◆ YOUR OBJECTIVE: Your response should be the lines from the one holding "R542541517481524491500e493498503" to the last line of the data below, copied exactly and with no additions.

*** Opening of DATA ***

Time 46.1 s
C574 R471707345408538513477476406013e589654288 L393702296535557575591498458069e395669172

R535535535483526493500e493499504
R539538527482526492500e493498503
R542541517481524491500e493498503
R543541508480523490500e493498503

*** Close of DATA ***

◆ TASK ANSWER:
R542541517481524491500e493498503
R543541508480523490500e493498503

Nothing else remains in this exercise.